Pair dispersion over an inertial range spanning many decades

Abstract

New numerical results on scalar pair dispersion through an inertial range spanning many decades are presented here. These results are achieved through a new Monte Carlo algorithm for synthetic turbulent velocity fields, which has been developed and validated recently by the authors [J. Comput. Phys. 117, 146 (1995)]; this algorithm is capable of accurate simulation of a Gaussian incompressible random field with the Kolmogoroff spectrum over 12–15 decades of scaling behavior with low variance. The numerical results for pair dispersion reported here are within the context of random velocity fields satisfying Taylor’s hypothesis for two-dimensional incompressible flow fields. For the Kolmogoroff spectrum, Richardson’s t3 scaling law is confirmed over a range of pair separation distances spanning eight decades with a Richardson constant with the value 0.031±0.004 over nearly eight decades of pair separation, provided that the longitudinal component of the velocity structure tensor is normalized to unity.
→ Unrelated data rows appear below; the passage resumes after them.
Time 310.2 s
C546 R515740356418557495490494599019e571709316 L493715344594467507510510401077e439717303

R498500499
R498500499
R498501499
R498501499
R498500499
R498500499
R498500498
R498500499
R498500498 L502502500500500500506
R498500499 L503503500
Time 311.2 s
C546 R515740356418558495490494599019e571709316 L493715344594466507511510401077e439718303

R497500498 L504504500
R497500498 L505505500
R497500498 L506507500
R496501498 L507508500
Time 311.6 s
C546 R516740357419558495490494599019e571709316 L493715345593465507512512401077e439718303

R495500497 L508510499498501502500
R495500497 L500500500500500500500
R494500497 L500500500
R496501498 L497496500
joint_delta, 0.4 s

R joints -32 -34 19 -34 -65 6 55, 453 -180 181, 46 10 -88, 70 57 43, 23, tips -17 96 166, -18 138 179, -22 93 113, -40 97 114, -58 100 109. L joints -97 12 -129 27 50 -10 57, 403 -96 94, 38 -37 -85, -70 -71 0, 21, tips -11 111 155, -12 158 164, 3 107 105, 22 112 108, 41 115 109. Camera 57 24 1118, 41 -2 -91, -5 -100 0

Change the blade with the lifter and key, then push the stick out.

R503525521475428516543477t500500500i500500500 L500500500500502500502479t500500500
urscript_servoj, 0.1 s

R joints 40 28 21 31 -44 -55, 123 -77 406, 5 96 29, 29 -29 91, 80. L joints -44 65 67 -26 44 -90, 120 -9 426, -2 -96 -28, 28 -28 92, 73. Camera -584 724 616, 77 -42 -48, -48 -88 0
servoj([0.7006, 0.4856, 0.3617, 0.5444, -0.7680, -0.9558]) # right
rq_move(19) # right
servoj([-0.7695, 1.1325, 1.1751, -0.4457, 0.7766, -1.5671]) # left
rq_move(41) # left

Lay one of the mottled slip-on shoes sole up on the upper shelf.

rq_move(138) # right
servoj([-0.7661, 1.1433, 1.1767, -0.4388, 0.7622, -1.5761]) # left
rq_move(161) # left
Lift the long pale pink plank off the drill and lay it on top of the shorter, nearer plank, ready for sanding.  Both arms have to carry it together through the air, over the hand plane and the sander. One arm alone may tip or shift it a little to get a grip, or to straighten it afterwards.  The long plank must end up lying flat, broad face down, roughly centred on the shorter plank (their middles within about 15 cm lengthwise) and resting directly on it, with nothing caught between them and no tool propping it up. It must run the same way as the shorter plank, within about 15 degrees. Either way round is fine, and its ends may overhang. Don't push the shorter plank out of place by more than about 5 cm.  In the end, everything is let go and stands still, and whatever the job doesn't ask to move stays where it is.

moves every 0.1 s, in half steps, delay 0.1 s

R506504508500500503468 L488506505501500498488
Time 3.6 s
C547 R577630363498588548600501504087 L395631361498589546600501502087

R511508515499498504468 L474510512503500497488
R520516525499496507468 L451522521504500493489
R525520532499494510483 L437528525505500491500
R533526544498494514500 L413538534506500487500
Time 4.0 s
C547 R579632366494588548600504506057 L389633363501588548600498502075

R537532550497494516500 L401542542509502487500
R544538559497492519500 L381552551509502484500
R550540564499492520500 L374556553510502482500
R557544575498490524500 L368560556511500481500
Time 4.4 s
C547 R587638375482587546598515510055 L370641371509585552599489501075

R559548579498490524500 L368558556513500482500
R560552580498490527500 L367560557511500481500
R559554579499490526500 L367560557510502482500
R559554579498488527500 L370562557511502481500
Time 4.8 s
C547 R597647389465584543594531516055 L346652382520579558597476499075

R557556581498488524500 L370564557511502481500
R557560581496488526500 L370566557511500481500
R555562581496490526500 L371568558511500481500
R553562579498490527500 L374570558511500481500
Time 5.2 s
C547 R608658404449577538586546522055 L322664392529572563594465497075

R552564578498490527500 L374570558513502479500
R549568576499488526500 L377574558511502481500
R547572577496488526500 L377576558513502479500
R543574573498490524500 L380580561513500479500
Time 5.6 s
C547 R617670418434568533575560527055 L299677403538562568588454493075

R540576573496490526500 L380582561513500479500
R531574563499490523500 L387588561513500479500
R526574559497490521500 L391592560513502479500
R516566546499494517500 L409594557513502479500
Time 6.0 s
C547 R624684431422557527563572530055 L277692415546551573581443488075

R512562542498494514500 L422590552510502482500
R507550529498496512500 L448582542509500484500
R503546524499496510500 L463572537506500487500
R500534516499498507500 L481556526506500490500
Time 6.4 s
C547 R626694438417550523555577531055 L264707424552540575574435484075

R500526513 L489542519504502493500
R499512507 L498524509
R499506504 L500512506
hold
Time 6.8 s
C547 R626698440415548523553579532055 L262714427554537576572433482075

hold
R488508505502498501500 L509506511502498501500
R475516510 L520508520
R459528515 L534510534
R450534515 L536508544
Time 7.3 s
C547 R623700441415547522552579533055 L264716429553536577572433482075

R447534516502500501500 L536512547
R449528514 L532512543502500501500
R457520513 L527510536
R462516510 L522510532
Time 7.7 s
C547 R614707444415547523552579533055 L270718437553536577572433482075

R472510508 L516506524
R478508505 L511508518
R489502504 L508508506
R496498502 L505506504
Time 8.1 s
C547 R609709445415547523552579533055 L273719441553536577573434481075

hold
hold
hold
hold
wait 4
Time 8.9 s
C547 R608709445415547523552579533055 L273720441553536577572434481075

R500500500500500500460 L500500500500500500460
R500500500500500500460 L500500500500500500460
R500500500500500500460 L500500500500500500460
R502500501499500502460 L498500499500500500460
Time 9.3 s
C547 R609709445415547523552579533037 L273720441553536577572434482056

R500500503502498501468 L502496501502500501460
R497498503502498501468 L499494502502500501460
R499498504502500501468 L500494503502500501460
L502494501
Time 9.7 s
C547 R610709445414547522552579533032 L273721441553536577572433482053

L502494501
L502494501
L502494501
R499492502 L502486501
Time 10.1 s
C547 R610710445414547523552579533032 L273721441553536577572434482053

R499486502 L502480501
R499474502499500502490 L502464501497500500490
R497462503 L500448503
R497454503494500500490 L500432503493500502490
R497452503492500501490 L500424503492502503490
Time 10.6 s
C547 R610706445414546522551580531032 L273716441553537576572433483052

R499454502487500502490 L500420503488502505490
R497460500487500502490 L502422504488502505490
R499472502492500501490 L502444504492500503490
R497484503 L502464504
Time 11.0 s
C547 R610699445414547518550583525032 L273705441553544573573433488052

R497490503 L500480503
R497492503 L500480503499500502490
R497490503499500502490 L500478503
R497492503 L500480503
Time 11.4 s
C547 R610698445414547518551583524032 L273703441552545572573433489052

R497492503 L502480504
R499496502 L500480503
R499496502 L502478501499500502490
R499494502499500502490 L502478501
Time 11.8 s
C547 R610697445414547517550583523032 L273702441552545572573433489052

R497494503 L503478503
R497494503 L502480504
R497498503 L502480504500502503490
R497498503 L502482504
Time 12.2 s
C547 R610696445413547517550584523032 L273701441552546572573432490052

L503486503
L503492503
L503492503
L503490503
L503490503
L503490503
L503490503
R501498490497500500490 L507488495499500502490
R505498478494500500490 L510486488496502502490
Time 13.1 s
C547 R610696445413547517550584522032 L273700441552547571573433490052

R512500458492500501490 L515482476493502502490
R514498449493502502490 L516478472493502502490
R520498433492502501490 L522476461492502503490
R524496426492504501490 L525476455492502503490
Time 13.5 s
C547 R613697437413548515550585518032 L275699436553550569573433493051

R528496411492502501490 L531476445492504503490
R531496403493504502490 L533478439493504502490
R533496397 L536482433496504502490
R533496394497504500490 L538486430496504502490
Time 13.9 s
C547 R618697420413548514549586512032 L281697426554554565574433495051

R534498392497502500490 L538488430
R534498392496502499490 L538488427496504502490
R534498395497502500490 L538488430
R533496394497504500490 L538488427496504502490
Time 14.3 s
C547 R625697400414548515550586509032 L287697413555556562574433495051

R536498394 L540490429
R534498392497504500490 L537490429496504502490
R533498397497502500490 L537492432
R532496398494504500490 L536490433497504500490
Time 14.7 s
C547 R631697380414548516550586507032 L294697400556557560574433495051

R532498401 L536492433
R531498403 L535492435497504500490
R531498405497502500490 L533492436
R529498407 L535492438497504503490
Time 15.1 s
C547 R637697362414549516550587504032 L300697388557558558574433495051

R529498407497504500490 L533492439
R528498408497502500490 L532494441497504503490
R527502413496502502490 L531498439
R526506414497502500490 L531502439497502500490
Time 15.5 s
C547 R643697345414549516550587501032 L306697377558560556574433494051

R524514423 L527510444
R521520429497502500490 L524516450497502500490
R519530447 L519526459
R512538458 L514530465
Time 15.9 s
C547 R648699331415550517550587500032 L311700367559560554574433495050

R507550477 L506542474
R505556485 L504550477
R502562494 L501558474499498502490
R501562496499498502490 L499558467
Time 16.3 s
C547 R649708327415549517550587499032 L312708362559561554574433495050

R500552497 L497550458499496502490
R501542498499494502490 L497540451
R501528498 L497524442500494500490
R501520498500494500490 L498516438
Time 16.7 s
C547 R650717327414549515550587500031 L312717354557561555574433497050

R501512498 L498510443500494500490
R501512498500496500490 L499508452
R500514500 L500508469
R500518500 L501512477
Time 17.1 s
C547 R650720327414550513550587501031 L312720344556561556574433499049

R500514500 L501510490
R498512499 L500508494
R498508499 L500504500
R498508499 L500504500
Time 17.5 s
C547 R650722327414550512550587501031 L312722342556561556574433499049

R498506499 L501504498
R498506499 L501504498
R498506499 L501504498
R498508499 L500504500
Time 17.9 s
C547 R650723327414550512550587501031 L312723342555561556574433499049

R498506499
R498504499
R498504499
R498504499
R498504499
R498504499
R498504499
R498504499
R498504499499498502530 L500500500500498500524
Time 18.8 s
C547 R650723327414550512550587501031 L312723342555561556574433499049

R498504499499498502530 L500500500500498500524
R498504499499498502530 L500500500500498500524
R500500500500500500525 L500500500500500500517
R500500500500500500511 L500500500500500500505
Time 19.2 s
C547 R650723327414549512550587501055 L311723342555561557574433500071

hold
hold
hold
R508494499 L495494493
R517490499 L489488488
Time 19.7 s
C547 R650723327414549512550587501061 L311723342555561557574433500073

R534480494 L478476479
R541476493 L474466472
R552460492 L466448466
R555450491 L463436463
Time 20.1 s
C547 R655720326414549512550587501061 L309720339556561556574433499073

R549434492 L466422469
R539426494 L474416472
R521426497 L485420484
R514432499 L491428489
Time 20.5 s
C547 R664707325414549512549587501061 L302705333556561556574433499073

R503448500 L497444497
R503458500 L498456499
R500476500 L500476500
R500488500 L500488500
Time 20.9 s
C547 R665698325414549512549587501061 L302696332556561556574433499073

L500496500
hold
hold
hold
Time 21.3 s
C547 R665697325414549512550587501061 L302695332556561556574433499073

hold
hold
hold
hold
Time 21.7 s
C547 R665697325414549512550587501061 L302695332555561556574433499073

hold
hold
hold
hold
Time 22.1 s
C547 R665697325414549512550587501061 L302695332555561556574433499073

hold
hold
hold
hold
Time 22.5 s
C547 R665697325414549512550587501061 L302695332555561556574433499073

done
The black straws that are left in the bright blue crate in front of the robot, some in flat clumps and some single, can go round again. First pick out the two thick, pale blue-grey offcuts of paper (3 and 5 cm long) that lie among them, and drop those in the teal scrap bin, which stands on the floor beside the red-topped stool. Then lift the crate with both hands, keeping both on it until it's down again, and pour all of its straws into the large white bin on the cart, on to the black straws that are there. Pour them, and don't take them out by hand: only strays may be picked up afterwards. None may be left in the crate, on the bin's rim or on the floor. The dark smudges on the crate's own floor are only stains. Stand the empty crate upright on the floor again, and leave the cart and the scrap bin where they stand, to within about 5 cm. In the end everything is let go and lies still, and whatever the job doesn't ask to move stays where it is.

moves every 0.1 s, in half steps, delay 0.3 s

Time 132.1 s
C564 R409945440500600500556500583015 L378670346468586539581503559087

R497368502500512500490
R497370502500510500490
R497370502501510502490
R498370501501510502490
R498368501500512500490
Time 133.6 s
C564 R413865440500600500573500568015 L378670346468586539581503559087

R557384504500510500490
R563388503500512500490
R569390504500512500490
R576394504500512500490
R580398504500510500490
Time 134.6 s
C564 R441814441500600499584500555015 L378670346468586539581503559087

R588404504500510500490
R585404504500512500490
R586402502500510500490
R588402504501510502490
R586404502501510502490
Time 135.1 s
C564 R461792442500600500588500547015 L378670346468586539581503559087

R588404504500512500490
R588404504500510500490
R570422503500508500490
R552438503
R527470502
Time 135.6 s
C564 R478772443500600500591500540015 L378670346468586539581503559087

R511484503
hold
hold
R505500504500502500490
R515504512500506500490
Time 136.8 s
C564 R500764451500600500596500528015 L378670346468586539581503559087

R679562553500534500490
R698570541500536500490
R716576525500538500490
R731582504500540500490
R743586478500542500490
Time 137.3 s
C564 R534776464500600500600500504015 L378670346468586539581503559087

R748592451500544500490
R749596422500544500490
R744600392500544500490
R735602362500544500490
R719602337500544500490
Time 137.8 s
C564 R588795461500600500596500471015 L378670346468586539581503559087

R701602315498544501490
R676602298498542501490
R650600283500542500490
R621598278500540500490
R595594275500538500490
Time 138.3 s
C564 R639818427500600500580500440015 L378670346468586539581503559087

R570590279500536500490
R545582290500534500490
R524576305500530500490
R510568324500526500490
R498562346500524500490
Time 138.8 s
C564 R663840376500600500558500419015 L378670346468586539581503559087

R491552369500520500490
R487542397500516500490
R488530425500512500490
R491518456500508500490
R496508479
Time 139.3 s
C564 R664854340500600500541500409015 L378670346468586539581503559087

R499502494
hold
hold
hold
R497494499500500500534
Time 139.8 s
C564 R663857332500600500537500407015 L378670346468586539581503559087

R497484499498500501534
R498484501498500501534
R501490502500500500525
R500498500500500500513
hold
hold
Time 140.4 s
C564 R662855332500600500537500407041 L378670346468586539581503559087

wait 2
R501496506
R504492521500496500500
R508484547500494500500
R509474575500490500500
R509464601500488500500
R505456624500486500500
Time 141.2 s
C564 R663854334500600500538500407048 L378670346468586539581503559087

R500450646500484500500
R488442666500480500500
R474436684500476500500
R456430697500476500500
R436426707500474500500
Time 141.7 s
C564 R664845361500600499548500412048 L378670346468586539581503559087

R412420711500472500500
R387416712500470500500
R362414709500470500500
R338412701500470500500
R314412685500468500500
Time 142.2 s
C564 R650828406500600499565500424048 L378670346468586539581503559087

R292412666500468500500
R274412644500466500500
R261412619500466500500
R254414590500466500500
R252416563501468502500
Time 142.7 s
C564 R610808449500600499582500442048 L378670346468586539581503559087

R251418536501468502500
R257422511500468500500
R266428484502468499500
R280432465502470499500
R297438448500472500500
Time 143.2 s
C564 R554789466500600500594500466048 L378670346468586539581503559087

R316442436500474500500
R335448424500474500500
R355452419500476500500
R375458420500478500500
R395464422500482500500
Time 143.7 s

Remarkably, in appropriate units this constant agrees with the one calculated by Tatarski’s experiment from 1960 within the stated error bars. Other effects on pair dispersion of varying the energy spectrum of the velocity field and the degree of isotropy, as well as the importance of rare events in pair separation statistics, are also developed here within the context of synthetic turbulence satisfying Taylor’s hypothesis.